1. With the File Path node, navigate to grid.jpg in the exercise folder.

2. Connect the remaining series of nodes above to reveal a course parametric grid.

1. Add a BlobCounter to the canvas, then we need a way to process the image (similar to the BaseFilter.Apply tool in the previous exercise).

Unfortunately the "Process Image" node is not immediately visible in the Dynamo library. This is because the function may not be visible in the AForge source code. In order to fix this, we'll need to find a work-around.

1. Add a Python node to the canvas and add the following code to the Python node. This code imports the AForge library and then processes the imported image.

import sys
import clr
clr.AddReference('AForge.Imaging')
from AForge.Imaging import *

bc= BlobCounter()
bc.ProcessImage(IN[0])
OUT=bc

Connecting the image output to the Python node input, we get an AForge.Imaging.BlobCounter result from the Python node.

1. Connect the output of the Python script to BlobCounterBase.GetObjectRectangles. This reads objects in an image, based on a threshold value, and extracts quantified rectangles from the pixel space.

1. Adding another Python node to the canvas, connect to the GetObjectRectangles, and input the code below. This will create an organized list of Dynamo objects.

OUT = []
for rec in IN[0]:
	subOUT=[]
	subOUT.append(rec.X)
	subOUT.append(rec.Y)
	subOUT.append(rec.Width)
	subOUT.append(rec.Height)
	OUT.append(subOUT)

1. Transpose the output of the Python node from the previous step.
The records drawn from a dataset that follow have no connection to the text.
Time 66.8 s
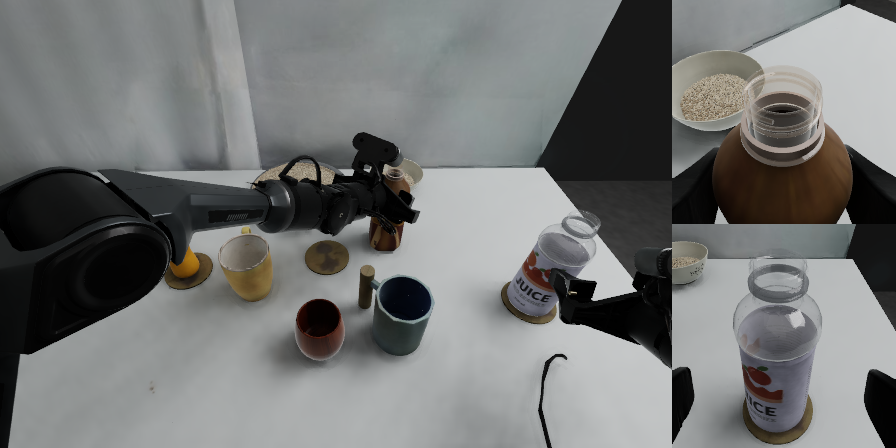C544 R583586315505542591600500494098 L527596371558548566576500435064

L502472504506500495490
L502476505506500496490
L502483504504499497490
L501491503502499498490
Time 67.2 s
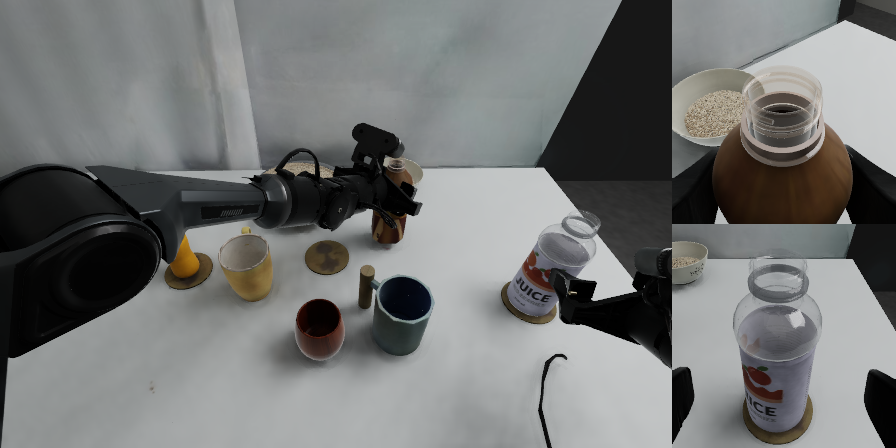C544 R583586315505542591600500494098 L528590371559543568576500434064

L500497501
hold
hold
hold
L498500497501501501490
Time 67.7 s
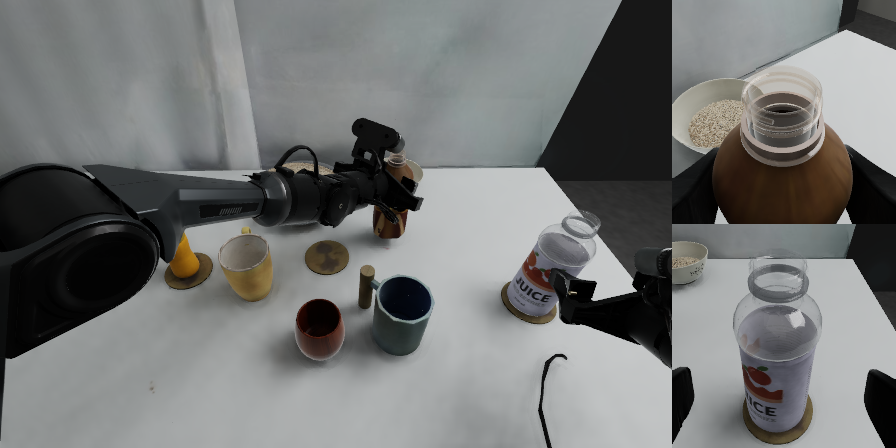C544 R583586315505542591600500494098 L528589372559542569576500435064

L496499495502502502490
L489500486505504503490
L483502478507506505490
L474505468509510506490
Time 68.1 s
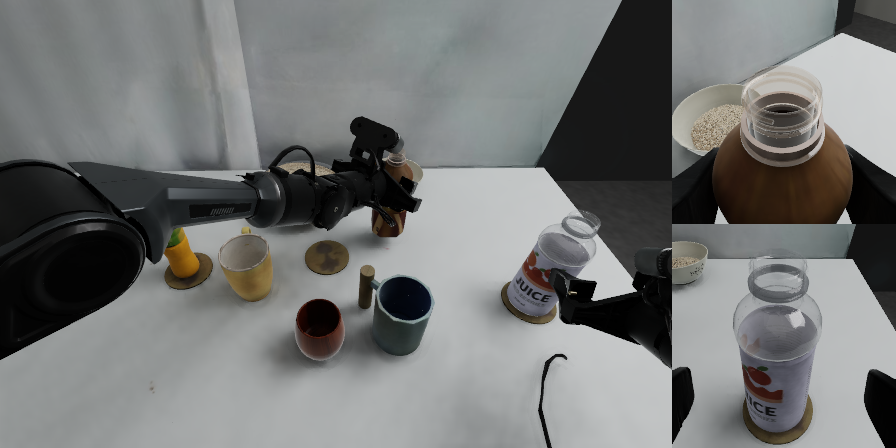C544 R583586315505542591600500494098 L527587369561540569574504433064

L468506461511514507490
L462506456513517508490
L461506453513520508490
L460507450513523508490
This creates 4 lists, each representing X,Y, Width, and Height for each rectangle.

2. Using Code Block, we organize the data into a structure that accommodates the Rectangle.ByCornerPoints node (code below).

recData;
x0=List.GetItemAtIndex(recData,0);
y0=List.GetItemAtIndex(recData,1);
width=List.GetItemAtIndex(recData,2);
height=List.GetItemAtIndex(recData,3);
x1=x0+width;y1=y0+height;
p0=Autodesk.Point.ByCoordinates(x0,y0);
p1=Autodesk.Point.ByCoordinates(x0,y1);
p2=Autodesk.Point.ByCoordinates(x1,y1);
p3=Autodesk.Point.ByCoordinates(x1,y0);

We have an array of rectangles representing the white squares in the image. Through programming, we've done something (roughly) similar to a live trace in Illustrator!

We still need some cleanup, however. Zooming in, we can see that we have a bunch of small, unwanted rectangles.

Next, we are going to write codes to get rid of unwanted rectangles.

1. Insert a Python node in between the GetObjectRectangles node and another Python node. The node's code is below, and removes all rectangles which are below a given size.

rectangles=IN[0]
OUT=[]
for rec in rectangles:
 if rec.Width>8 and rec.Height>8:
  OUT.append(rec)

With the superfluous rectangles gone, just for kicks, let's create a surface from these rectangles and extrude them by a distance based on their areas.

Last, change the both_sides input to false and we get an extrusion in one direction. Dip this baby in resin and you've got yourself one super nerdy table.